Soll ich denn eines Weibes willen
In meinem Regiment erfüllen ?
Pallas
Mein Müller, mein August,
Der Pierinnen Freud und Lust
Äolus
Dein Müller, dein August !
Pallas
Und mein geliebter Sohn,
Äolus
Dein Müller, dein August !
Pallas
Erlebet die vergnügten Zeiten,
Da ihm die Ewigkeit
Sein weiser Name prophezeit.
Äolus
Dein Müller!
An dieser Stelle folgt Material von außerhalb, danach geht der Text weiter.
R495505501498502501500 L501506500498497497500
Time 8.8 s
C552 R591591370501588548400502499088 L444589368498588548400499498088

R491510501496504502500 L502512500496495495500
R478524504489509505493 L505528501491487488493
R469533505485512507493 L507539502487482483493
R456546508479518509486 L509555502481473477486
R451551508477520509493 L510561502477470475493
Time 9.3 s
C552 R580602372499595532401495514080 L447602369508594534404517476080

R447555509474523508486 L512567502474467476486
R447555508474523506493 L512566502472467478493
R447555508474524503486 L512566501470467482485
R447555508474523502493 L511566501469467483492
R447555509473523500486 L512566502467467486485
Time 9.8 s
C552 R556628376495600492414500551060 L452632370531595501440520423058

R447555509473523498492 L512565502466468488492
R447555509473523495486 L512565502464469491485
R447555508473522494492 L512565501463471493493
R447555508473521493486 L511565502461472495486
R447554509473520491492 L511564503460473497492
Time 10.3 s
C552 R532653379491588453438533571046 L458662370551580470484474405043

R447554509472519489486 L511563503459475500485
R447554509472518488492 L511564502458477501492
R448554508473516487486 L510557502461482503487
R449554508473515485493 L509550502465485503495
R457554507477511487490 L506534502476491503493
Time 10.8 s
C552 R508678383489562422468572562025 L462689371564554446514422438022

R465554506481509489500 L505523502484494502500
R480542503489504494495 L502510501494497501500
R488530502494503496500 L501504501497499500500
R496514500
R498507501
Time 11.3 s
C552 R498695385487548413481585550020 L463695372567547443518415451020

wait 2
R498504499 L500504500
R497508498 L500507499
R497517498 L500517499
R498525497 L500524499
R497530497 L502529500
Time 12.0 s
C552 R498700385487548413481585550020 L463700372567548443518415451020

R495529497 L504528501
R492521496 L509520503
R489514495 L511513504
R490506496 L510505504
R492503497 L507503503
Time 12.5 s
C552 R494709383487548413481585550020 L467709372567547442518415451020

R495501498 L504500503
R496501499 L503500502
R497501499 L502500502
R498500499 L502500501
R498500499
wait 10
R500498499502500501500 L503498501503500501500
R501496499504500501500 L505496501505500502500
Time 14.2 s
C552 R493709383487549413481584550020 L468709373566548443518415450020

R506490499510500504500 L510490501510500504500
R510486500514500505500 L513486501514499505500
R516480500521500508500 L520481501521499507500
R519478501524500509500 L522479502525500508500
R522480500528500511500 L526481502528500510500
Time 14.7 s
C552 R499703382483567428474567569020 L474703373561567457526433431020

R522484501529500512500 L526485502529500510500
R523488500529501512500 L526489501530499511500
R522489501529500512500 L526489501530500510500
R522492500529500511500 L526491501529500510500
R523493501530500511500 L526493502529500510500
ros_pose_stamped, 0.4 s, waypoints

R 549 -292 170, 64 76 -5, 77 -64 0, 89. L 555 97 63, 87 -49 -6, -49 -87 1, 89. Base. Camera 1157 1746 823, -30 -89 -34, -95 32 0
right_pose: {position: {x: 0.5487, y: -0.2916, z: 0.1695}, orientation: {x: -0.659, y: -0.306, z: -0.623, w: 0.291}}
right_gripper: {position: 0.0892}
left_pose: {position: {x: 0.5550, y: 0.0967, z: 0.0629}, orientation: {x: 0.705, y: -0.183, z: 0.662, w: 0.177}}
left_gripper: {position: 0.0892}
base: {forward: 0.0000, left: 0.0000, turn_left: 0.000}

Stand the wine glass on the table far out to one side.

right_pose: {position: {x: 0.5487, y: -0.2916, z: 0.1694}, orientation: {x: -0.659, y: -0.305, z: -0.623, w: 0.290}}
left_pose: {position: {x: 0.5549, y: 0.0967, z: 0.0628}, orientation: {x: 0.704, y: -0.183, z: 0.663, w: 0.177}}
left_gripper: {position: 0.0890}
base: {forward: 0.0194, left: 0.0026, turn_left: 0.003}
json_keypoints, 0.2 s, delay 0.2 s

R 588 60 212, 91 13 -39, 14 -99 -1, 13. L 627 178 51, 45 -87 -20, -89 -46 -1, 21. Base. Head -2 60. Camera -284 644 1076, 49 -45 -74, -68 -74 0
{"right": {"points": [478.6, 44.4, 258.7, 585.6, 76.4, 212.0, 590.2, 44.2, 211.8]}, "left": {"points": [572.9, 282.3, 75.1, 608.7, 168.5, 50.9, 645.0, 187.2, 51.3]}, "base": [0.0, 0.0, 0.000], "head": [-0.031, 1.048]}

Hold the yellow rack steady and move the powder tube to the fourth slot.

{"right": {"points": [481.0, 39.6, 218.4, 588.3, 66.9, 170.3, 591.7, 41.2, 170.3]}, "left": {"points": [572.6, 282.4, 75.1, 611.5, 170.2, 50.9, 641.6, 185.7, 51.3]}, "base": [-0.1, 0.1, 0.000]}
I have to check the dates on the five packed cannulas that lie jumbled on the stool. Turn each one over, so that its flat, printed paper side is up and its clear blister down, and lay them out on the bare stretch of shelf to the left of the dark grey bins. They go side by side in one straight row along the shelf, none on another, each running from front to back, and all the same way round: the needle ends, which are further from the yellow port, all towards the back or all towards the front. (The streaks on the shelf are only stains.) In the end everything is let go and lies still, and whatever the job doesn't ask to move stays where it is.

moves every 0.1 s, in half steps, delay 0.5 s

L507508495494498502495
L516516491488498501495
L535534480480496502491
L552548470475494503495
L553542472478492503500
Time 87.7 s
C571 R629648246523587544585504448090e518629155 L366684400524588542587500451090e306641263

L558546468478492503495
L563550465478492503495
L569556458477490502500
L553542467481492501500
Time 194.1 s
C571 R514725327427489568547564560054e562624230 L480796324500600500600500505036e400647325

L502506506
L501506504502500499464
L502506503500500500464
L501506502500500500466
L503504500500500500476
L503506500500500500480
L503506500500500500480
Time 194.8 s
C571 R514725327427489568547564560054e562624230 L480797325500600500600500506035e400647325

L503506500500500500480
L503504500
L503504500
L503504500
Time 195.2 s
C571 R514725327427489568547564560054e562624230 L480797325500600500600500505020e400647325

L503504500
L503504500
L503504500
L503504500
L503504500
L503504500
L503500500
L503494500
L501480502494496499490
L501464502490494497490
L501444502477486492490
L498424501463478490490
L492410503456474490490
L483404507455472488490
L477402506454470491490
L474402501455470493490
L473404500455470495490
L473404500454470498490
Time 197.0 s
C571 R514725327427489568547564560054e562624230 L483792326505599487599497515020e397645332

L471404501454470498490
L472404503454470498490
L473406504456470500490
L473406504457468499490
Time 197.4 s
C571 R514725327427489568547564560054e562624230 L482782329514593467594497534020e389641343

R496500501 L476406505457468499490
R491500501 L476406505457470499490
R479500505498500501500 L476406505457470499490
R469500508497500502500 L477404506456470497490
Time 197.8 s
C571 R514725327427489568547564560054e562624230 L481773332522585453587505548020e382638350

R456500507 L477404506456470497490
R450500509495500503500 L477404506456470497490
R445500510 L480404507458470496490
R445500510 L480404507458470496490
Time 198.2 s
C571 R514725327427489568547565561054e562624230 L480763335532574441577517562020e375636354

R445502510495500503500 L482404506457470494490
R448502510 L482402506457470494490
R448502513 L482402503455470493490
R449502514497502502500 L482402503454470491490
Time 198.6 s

Dein August !
Der Pierinnen Freud und Lust
Und dein geliebter Sohn,
Erlebet die vergnügten Zeiten,
Da ihm die Ewigkeit
Sein weiser Name prophezeit.
Wohlan! ich lasse mich bezwingen,
Euer Wunsch soll euch gelingen.
11. Air
Äolus
Zurücke, zurücke, geflügelten Winde,
Besänftiget euch ;
Doch wehet ihr gleich,
So weht doch itzund nur gelinde !
12. Récitatif
Pallas
Was Lust !
Pomona
Was Freude !
Zephyrus
Welch Vergnügen !
Pallas, Pomona, Zephyrus
Entstehet in der Brust,
Daß sich nach unserer Lust
Die Wünsche müssen fügen.
Zephyrus
So kann ich mich bei grünen Zweigen
Noch fernerhin vergnügt bezeigen.
Pomona
So seh ich mein Ergötzen
An meinen reifen Schätzen.
Pallas
So richt ich in vergnügter Ruh
Meines Augusts Lustmahl zu.
Pomona, Zephyrus
Wir sind zu deiner Fröhlichkeit
Mit gleicher Lust bereit.
13. Duo
Pomona
Zweig und Äste
Zollen dir zu deinem Feste
Ihrer Gaben Überfluß.
Zephyrus
Und mein Scherzen soll und muß,
Deinen August zu verehren,
Dieses Tages Lust vermehren.
Pomona
Ich bringe die Früchte mit Freuden herbei,
Zephyrus
Ich bringe mein Lispeln mit Freuden herbei,
Ensembles
Daß alles zum Scherzen vollkommener sei.
14. Récitatif
Pallas
Ja ! ja ! ich lad euch selbst zu dieser Feier ein ;
Erhebet euch zu meinen Spitzen,
Wo schon die Musen freudig sein
Und ganz entbrannt vor Eifer sitzen.
Auf ! lasset uns, indem wir eilen,
Die Luft mit frohen Wünschen teilen !
15. Choeur
Vivat ! August, August vivat !
Sie beglückt, gelerter Mann !
Dein Vergnügen müsse blühen,
Daß dein Lehren, dein Bemühen
Möge solche Pflanzen ziehen,
Womit ein Land sich einstens schmücken kann.